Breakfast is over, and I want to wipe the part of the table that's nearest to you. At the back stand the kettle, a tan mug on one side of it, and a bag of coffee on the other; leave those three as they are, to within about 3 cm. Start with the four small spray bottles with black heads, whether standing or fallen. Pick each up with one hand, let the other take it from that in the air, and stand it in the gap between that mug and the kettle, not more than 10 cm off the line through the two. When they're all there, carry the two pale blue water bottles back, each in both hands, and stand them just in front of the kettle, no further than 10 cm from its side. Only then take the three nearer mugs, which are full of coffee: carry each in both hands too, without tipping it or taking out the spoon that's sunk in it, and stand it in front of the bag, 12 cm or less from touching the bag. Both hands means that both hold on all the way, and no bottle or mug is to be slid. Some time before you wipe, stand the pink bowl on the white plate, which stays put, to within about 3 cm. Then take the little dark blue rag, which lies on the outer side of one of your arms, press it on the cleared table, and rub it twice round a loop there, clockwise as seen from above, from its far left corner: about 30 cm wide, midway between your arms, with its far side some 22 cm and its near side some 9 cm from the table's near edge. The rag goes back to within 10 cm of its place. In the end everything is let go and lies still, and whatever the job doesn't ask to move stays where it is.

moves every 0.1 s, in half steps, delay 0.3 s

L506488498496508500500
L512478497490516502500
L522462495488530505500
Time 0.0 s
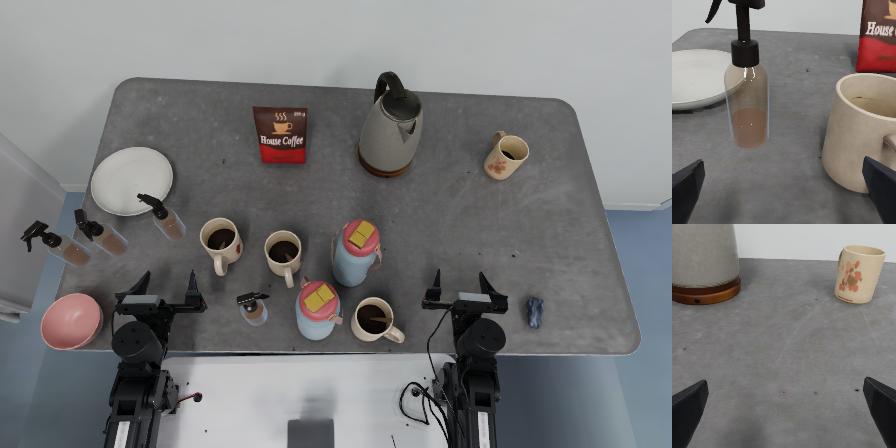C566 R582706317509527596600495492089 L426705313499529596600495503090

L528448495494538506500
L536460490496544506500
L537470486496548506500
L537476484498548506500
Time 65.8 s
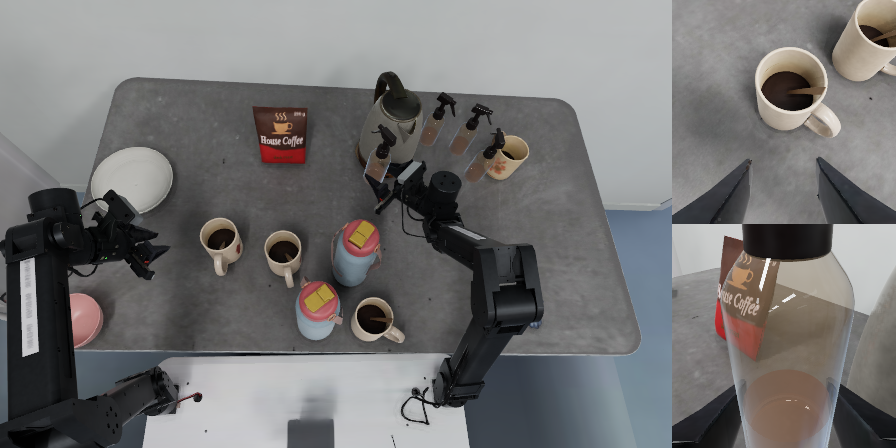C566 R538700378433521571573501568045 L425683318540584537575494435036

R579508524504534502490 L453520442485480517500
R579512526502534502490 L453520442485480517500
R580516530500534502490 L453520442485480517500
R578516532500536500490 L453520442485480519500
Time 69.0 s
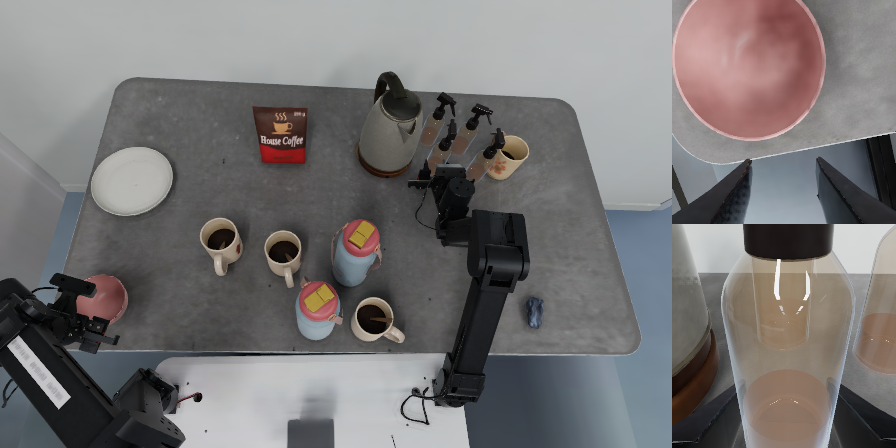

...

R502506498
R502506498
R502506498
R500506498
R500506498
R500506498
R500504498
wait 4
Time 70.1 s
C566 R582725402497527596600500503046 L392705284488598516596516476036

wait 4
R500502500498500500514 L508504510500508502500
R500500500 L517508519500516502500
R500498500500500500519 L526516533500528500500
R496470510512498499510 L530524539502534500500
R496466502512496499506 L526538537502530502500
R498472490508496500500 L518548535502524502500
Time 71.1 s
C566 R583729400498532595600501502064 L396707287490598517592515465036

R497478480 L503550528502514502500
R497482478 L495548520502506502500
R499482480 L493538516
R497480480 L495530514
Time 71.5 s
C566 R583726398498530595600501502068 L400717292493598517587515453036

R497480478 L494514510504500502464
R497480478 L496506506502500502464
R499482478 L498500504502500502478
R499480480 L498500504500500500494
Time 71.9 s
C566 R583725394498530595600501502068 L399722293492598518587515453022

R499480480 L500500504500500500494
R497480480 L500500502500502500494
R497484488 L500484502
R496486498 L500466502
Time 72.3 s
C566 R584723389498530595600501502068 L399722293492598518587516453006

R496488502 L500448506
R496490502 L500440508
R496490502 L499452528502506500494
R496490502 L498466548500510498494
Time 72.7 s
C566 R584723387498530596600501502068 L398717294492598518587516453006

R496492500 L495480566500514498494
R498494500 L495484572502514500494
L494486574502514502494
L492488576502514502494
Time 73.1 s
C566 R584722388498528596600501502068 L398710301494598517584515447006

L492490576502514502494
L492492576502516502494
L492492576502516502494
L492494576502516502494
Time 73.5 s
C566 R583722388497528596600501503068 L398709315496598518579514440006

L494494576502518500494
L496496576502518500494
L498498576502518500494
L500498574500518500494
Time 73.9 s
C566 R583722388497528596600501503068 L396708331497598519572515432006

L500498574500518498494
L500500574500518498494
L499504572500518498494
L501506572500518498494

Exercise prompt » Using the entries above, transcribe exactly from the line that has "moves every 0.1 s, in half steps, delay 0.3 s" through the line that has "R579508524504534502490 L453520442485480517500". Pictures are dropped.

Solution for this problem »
moves every 0.1 s, in half steps, delay 0.3 s

L506488498496508500500
L512478497490516502500
L522462495488530505500
Time 0.0 s
C566 R582706317509527596600495492089 L426705313499529596600495503090

L528448495494538506500
L536460490496544506500
L537470486496548506500
L537476484498548506500
Time 65.8 s
C566 R538700378433521571573501568045 L425683318540584537575494435036

R579508524504534502490 L453520442485480517500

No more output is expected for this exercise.